In light of Scott’s and my relationship, my producer, Mike Mainieri, insisted I had to tell James in the name of honesty. Why I so instantly took his word over my instinct to wait is beyond me. I guess I wanted to hurt James very badly. The following weekend, on the Vineyard, as James and I sat on a boulder in a field we called “the poison ivy patch,” I confessed, and felt tormented doing so. In spite of whatever dalliances James had had over the years, I couldn’t bear to break the vow that, when I had made it, felt as religious as any experience I’d ever had.

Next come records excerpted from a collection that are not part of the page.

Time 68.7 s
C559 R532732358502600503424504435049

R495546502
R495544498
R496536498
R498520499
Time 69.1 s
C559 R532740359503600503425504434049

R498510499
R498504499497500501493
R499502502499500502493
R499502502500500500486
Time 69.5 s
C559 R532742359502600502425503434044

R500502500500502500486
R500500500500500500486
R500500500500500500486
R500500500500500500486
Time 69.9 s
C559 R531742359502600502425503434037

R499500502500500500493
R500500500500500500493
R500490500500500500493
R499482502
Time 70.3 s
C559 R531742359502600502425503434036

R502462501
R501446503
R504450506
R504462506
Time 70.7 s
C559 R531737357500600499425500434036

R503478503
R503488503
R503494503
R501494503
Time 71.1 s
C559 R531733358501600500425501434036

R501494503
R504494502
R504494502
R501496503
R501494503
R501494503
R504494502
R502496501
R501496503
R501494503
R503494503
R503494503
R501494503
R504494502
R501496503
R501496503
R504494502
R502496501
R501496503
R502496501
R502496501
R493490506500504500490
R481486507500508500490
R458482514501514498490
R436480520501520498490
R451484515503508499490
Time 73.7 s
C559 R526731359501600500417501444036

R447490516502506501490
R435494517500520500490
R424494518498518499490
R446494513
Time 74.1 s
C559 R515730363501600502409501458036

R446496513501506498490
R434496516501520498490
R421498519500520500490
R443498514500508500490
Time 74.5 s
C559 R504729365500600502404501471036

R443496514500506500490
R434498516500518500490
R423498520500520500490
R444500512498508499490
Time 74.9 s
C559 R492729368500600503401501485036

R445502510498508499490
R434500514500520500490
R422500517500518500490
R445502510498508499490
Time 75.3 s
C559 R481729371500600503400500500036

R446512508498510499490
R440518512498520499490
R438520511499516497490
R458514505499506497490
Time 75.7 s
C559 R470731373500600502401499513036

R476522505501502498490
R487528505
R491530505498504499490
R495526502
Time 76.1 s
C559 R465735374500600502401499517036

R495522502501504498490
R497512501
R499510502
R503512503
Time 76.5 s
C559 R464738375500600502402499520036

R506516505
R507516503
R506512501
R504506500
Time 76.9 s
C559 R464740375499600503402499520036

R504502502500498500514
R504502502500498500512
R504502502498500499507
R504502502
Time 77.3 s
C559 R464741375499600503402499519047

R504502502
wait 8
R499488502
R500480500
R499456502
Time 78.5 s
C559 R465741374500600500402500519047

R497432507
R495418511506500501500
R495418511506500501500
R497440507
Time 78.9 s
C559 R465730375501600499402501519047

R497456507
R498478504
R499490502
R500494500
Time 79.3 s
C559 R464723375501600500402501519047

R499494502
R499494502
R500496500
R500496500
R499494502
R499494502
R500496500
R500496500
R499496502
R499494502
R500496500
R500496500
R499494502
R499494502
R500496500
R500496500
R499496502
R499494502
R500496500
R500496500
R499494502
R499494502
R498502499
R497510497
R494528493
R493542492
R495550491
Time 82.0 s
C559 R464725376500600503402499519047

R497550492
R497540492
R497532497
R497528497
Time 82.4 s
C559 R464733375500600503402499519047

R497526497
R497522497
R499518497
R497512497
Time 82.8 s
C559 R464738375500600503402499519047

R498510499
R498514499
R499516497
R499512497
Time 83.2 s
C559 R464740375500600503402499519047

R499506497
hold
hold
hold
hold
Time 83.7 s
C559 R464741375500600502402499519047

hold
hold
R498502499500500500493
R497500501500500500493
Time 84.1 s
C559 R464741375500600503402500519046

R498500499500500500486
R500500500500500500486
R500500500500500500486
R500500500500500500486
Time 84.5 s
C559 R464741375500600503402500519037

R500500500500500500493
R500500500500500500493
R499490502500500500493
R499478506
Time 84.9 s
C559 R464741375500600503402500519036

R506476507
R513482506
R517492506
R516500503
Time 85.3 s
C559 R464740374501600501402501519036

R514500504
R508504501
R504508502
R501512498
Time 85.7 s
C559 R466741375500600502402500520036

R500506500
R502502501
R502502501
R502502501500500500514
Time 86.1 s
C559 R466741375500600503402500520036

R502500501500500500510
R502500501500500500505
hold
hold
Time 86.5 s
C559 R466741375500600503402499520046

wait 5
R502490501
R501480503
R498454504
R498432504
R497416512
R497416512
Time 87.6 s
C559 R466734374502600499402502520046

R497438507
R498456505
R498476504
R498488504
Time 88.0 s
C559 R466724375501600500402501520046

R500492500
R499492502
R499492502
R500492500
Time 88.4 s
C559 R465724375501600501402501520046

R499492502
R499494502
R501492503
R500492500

It was then that James confessed that he’d been “seeing a few other women,” among them Evey: an Asian dancer who, he told me, was currently living in the fourth-floor walkup apartment on West Seventieth Street he used for rehearsals.
It was an awful conversation, one I didn’t want to have. Nor did I wish to spend a second longer with Scott if there was the remotest possibility that James’s and my marriage could be on solid footing again. I left the conversation with the conviction that James’s “thing” with Evey was temporary, but as time went on, it became clear that Evey wasn’t going anywhere, and that James didn’t want her to, either. The one time I asked, James had refused to let me meet Evey. “She won’t talk to you,” he said.